Well, one end can go into any electrical outlet anywhere. It comes with a handy adapter so you can even suck fat in the car. The other end is shoved up ... um ... well, you get the picture.

Admittedly there is a little pain involved plugging into the Auto Suck 500. I guess it's like every other weight loss program in the world.

A big pain in the butt.

Monday, October 22, 2012

My apologies for being ugly

I feel sorry for all the people who know me, who have to look at me day in and day out. I especially feel sorry for my husband, who's actually married to me. I can't imagine looking at someone as freakishly ugly as me all the time.

I'm actually feeling sorry for myself at this moment. A friend posted photos of me on Facebook and, like all photos I see of my true physical self (as opposed to the one I hand-select for the world to see - photos without triple chins and freakishly ballooned arms and legs, bloated with blue veins, pulsed hanging handfuls of lard barely contained by overstretched and shiny skin), I feel sick when I see them. Utterly sick and utterly depressed.

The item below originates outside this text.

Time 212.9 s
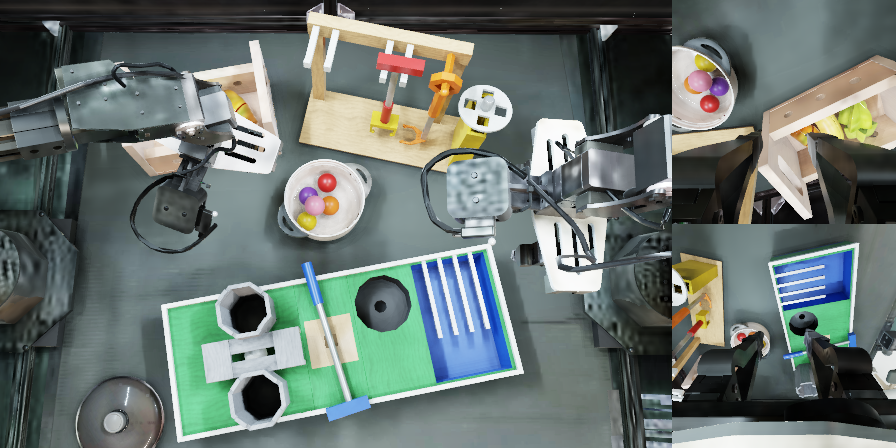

I am what I am. I made myself this way. I'm not blaming anyone and I'm certainly not looking for either sympathy or inspiration to change myself. I'm merely using this blog the way I intended and that's as a journal of what's going on in my head. Back when nobody knew my blog existed I wrote from the heart. It was rather cathartic. Now it's always in the back of my head that maybe somebody might read it and thus I don't want to offend anyone or make them think ill of me.

Anyway, back to the self-flagellation for a moment. I'm the fat ugly friend. Everyone has one. They're great morale boosters, these ugly people. You look like movie star when you're next to a ginormous freak like myself.

I'm the Melissa McCarthy of Bridesmaids. The chubby one.  That's OK for you, you fit person, you of the attractive face and slender body. You don't mind hanging around the chubby one. But having come to the realization (a long time ago) that I'm the chub in the crowd, well, that's just not cool.

People are nice to me. I have friends. They don't seem to mind that I'm the freak of the crowd. At least they never say that. But they must be thinking it. I'm part of their view, after all. Or I'm blocking their view.

Anyway, my apologies to everyone, especially my handsome husband. Poor guy. He could have any woman, and he's stuck with me.